Alla fine diedi fondo ad ogni mia roba. Per quanto in quel frattempo avessi strologato sulla maniera da cavarmela in un caso tanto urgente, non m’era venuta neppur un’idea. Una mattina avea incontrato il colonnello Giorgi che veniva dal campo di Boulogne, e correva anch’esso in Germania colla speranza d’esser fatto in breve generale.

— Entra nell’amministrazione dell’armata, — mi diss’egli — ti prometto farti ottenere un bel posto, e ti farai ricco in poco tempo.

— Cosa si fa nell’armata? — soggiunsi io.

— Nell’armata si vince tutta l’Europa, si corteggiano le più belle donne del mondo, si buscano delle belle paghe, si fa gran scialo di gloria e si va innanzi.

— Sì, sì; ma per conto di chi si vince l’Europa?

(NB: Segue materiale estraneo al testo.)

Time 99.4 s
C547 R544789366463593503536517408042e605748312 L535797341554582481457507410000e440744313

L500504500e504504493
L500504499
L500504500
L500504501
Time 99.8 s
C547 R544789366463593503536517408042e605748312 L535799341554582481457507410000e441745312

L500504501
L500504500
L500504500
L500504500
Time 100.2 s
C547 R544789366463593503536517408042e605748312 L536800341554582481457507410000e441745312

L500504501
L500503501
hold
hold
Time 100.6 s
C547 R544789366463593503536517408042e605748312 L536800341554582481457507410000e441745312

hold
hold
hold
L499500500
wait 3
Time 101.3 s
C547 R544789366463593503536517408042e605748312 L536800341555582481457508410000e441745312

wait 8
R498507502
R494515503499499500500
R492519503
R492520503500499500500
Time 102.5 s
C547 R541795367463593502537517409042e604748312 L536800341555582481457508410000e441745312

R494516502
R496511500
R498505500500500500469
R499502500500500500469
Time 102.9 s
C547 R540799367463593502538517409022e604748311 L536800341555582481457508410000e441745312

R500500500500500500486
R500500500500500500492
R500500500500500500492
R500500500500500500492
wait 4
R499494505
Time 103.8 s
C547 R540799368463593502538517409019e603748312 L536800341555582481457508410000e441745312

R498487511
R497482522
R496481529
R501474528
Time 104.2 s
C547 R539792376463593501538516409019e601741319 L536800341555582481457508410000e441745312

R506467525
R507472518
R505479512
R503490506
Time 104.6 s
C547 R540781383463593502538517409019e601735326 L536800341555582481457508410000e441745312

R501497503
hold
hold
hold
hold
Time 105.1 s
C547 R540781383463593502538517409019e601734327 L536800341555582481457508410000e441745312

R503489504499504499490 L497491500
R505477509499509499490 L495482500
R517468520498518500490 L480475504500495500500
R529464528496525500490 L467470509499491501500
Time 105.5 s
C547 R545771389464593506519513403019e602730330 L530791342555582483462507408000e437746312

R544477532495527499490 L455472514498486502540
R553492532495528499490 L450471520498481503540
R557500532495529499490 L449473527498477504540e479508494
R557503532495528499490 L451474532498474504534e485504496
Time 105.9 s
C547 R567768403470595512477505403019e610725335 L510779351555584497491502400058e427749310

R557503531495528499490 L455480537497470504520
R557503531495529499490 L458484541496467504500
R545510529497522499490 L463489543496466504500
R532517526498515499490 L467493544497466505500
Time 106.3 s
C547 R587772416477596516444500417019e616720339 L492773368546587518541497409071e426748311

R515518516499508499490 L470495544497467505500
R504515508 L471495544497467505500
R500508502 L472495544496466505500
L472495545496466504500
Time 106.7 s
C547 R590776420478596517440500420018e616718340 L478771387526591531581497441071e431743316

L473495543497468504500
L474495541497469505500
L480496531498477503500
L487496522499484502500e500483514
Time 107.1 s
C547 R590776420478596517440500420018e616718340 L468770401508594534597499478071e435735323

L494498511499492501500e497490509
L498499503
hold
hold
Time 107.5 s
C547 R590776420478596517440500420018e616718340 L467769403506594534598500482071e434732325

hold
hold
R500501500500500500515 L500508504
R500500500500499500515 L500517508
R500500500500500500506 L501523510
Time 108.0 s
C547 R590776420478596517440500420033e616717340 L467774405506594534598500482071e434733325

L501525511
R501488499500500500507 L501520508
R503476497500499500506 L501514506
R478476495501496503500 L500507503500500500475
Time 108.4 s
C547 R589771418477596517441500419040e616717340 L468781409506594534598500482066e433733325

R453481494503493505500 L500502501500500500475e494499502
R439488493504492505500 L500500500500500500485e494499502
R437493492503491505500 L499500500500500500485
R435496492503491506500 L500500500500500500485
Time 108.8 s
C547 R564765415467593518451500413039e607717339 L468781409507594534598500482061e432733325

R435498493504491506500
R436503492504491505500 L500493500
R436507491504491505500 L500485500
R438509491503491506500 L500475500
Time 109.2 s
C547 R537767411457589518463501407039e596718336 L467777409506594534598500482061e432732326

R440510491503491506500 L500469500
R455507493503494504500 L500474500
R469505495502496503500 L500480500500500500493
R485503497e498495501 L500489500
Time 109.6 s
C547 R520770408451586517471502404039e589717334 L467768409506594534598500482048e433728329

— Vattela a pesca! c’è senso comune a cercarlo?

— Alessandro mio, non entrerò nell’armata, neppur come spazzino.

— Peccato! ed io che sperava far di te qualche cosa!

— Forse non avrei corrisposto, Alessandro! È meglio che concentri tutte le tue cure verso di te. Diventerai generale più presto.

— Ancora due battaglie che mi sbarazzino di due anziani, e lo sono di diritto: le palle dei Russi e dei Tedeschi sono mie alleate, questo è il vero modo di vivere in buona armonia con tutti. Ma dunque tu vuoi proprio tenerci il broncio a noi poveri soldati?

— No, Alessandro; vi ammiro e non son capace d’imitarvi.

— Eh capisco! ci vuole una certa rigidezza di muscoli!... Dimmi, e di Bruto Provedoni hai notizie?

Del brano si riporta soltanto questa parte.